If we look at the last build job that produced uppercase package names, we see that it was using the following python:3.11 image:

Using docker image sha256:a31a35e4126639ba5bf56342b284003aef1bf0e4d48707126b215f64d1da4a7a for python:3.11 with digest python@sha256:16e9aaa3fdc728525d4bf3ce02fc311a18c87222005facc3e3c2a5795d297fe1 ...

vs the most recent build job that produces lowercase packages names:

Using docker image sha256:cc3a4dfabf81638313e38b7fbce9bd1eb0566b4e8029917ae5a5ab4dae1b2f81 for python:3.11 with digest python@sha256:993edd4388f0b3929b79fd954c8878ca81ee6bc6def9375b78d06d2af1905ee3 ...
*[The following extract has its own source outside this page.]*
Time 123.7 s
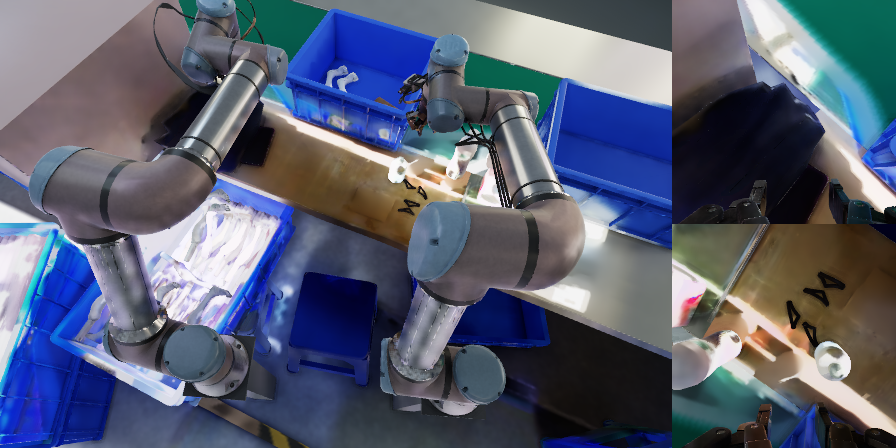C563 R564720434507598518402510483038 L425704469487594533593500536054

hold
If we inspect the version of setuptools used in both of these images, we see it's changed:

  • Uppercase package names uses setuptools 65.5.1:

    $ docker run python@sha256:16e9aaa3fdc728525d4bf3ce02fc311a18c87222005facc3e3c2a5795d297fe1 pip show setuptools
    
    Name: setuptools
    Version: 65.5.1
  • Lowercase package names uses setuptools 79.0.1:

    $ docker run python@sha256:993edd4388f0b3929b79fd954c8878ca81ee6bc6def9375b78d06d2af1905ee3 pip show setuptools
    
    Name: setuptools
    Version: 79.0.1

So something has changed between setuptools 65.5.1 and setuptools 79.0.1 that results in lowercased package names.
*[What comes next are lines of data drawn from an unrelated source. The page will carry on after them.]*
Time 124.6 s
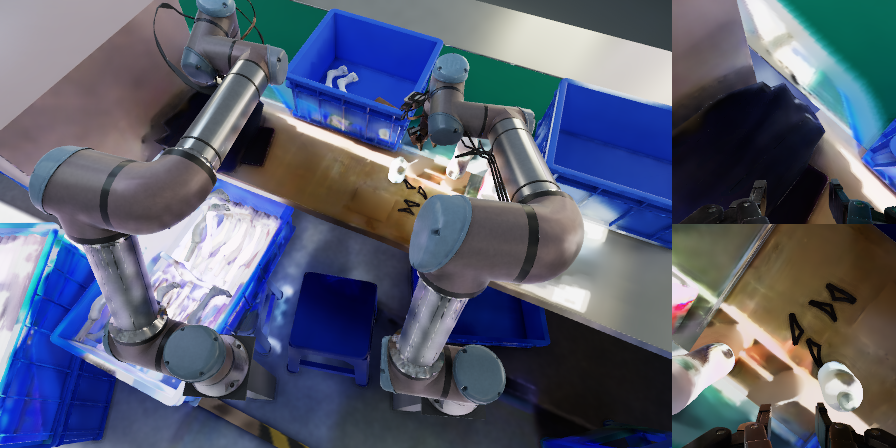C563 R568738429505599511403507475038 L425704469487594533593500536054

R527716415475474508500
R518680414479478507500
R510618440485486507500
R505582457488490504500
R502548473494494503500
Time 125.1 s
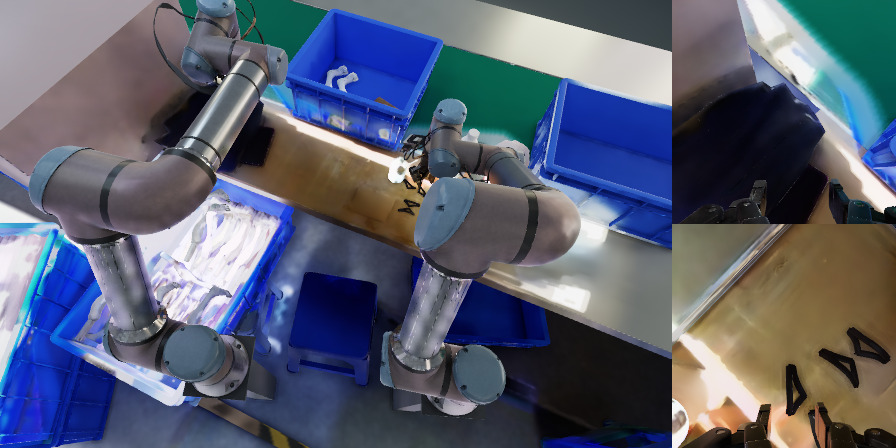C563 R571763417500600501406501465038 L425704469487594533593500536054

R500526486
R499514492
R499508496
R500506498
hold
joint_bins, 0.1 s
After further investigation, it turns out the change occurred in setuptools 75.8.1 as a result of Fix wheel file naming to follow binary distribution specification:

Click to expand
#!/usr/bin/env python3

import re

_UNSAFE_NAME_CHARS = re.compile(r"[^A-Z0-9._-]+", re.I)

def safe_name(component: str) -> str:
    """Escape a component used as a project name according to Core Metadata.
    >>> safe_name("hello world")
    'hello-world'
    >>> safe_name("hello?world")
    'hello-world'
    >>> safe_name("hello_world")
    'hello_world'
    """
    # See pkg_resources.safe_name
    return _UNSAFE_NAME_CHARS.sub("-", component)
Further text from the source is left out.